たくさんの人が来てくれるだけで経済効果はあるものね。

ふふふふふ。追いつけ追い越せアヴェートワ領だわ。


「ポニャリンスキ辺境伯令嬢様が気に入ってくださいましたのね。とても嬉しい限りです」


純粋に喜んでいると分かるアンドラ店長に、きっとこの人はエンジェ辺境伯令嬢の件に一切関わっていないんだと予想できた。

本当にいい意味でも悪い意味でも、全てお任せ状態なのだろう。


「気に入られていなければ、そもそも婚約式のドレスをオーダーしないと思うわよ」


「はい。本日妃殿下が来てくださり、不安が取り除かれました」


「どういうことかしら?」


「実はこの度のオーダーは、この店の経営者であるアンジャー侯爵から入ったものでして、ポニャリンスキ辺境伯家の方々とは交流がありませんでしたの。ですので、勧められて断りきれなかったのでは? と不安だったのです」


従業員にそんな不安を覚えられるなんて、あのおっさんここでも相当傍若無人っぽいな。

あの時もすぐに4着同じドレスを用意できたのも、相当無理を言って用意させたんだろうな。
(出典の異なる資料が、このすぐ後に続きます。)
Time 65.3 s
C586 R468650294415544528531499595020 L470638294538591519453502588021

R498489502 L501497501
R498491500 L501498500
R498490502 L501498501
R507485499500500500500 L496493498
じゃないと、昨日今日のような時間で同じドレス4着用意なんて至難の業だもんね。

あの時のドレスは可愛い巾着になって、侍女たちは喜んでいました。

ありがとうございます。


ってかさ、アンジャー侯爵家関わってないよね?

実は……みたいな展開止めてよ。


「嫌でしたら、いくら縁戚の勧めだとしても断っているはずよ」


「そうですよね。本当に安心しました」


アンドラ店長、人が良さそうで、この後のことに心苦しくなるな。

でも、性格と店長としての器は別問題だもんね。

そこまで気にしてたんなら、きちんとケアやらフォローやらしてたらよかったんじゃないのって話だからね。

もしかしたら口が上手いだけで、裏では態度最悪な人かもしれないしね。

お客様はお金様だもんね。


「それで、エンジェ様を担当されている方と相談をしながらプレゼント品を決めていきたいから、その方を呼んでくださる? その方ならサイズ直しも問題ないでしょうし」


「かしこまりました」


アンドラ店長は笑顔で了承してくれ、控えてた店員に「シュラーさんを呼んできて」と伝えている。